Linda Erdreich, a senior managing scientist at Exponent, a global engineering and science consulting firm, disagreed. She appeared at the request of CTIA, the lobbying arm of the U.S. wireless industry. The group has long maintained that cellphone radiation has no impact on human health.
In her testimony, Erdreich said there is no scientific evidence to link cancer and cellphones. Under hard questioning by Sen. Arlen Specter, D-Pa., however, she declined to say that a link is impossible.

Wireless is a $4 trillion-a-year industry and growing rapidly. Currently, there are more than 4 billion wireless users worldwide. About 270 million are in the USA.

CTIA has consistently argued that radiation from cellphones has no impact on human health, and the group did so again Monday after the hearing. CTIA’s view is shared by the Federal Communications Commission, which sets cellphone radiation standards for the USA.
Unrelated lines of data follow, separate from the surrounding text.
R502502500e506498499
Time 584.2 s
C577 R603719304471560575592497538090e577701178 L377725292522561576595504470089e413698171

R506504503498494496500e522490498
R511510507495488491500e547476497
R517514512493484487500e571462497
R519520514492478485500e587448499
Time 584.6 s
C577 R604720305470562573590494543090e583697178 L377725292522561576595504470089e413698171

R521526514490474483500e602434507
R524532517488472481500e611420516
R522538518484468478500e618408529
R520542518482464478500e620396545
The problem: The FCC’s standards were set 17 years ago, when cellphones and usage patterns were much different, said Devra Lee Davis, a professor in the Department of Epidemiology of the Graduate School of Public Health, University of Pittsburgh.

The FCC’s standards are based on the effects of cellphone radiation on a “200-pound man with an 11-pound head” who talks for just six minutes a day, she told the committee.
Davis said more research is needed on long-term cellphone usage, with a special focus on children.